Тот, кто думает, что буш ― это бывший американский президент, прав, причем дважды. Но это ещё и африканский лес из низкорослых деревьев с широкими кронами. И сейчас мы туда поедем на большом, зеленом и почему-то совершенно открытом джипе. Пешком в буш не ходят ― могут съесть.

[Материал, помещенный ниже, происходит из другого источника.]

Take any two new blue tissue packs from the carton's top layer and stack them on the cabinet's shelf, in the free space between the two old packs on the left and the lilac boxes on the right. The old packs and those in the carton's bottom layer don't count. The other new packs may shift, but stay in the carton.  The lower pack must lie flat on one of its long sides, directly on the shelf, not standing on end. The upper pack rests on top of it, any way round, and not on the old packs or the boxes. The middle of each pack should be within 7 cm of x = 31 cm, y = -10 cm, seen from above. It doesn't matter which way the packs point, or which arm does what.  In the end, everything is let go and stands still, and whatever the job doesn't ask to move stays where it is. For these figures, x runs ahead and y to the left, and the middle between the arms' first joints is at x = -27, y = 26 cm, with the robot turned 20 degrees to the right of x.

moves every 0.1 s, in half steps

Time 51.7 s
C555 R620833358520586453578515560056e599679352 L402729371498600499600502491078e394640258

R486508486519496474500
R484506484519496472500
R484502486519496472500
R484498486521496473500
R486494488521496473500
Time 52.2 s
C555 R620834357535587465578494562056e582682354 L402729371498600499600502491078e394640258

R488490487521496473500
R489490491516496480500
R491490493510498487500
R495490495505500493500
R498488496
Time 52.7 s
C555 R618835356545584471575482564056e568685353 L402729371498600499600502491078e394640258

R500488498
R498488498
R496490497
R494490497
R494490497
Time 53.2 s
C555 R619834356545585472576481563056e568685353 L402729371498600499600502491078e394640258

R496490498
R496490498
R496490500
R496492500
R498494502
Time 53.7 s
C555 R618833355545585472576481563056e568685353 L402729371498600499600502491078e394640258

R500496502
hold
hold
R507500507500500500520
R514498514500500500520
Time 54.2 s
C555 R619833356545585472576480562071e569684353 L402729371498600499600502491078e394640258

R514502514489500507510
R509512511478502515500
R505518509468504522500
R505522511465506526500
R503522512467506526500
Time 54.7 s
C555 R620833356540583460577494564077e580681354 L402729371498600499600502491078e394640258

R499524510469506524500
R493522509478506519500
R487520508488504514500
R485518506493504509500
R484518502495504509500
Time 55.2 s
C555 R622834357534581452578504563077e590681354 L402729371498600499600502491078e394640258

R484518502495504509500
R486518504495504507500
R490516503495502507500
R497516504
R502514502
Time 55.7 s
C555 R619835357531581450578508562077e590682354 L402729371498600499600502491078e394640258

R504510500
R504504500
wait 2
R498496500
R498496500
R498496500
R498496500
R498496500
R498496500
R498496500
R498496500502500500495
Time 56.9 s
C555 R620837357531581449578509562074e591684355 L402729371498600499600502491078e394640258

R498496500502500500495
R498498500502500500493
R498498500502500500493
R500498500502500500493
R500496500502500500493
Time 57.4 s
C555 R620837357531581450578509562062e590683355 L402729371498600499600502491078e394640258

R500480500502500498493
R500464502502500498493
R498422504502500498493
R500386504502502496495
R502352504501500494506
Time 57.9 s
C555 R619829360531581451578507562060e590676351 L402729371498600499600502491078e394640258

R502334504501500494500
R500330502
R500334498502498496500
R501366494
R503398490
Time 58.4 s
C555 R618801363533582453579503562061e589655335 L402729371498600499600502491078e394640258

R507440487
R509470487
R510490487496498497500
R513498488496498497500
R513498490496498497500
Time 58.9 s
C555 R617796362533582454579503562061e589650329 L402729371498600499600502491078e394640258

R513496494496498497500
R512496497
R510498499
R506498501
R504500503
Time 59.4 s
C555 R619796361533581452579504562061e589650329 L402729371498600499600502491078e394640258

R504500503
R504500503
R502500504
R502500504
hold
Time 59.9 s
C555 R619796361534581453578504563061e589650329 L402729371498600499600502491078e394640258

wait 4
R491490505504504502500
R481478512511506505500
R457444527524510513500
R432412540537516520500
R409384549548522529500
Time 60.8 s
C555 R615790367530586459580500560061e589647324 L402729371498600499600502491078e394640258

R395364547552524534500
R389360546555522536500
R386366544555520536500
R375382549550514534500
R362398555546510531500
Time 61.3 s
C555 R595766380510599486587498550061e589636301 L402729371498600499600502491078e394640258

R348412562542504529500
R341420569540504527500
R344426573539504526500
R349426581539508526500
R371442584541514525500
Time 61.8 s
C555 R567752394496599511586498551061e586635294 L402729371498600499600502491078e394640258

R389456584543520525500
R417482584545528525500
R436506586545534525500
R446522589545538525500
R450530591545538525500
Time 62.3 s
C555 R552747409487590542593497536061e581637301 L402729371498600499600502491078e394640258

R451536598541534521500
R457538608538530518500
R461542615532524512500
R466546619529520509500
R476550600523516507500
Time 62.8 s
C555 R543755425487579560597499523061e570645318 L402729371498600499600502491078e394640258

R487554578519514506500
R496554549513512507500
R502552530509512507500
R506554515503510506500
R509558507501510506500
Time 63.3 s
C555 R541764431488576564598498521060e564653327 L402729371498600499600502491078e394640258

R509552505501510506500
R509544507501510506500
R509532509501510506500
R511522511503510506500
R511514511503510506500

Что главное в фотосафари? Терпение? Длинный объектив? Не угадали. Главное ― упрямый рейнджер, капитан джипа. Мы выбрали рыжеволосого потомка ирландцев Квентина и не ошиблись. Своего помощника Соломона (потомка зулусов, а может, и просто зулуса) Квентин усадил прямо на капот, помощницу ― девушку с книжкой, чей круг обязанностей мы не смогли постичь, ― рядом с собой. Прочие, то есть мы, разместились на приподнятых задних креслах ― этакий зрительный зал на колесах, и поехали.
Джип снабжен одеялами и пивом. В открытых джипах днём жарко, а вечером очень холодно. В открытый джип может запрыгнуть бегемот, а страус ― снести яйцо. ― А почему джип такой открытый? ― спросили мы, чтобы завязать разговор. ― Это не раздражает зверей, ― ответил Квентин, думая о чем-то своем.
Чуть отъехав от лагеря, мы увидели роскошных носорогов, стада антилоп, множество диковинных птиц… и поехали в другую сторону. ― Ищем леопарда, ― потрудился объяснить рейнджер.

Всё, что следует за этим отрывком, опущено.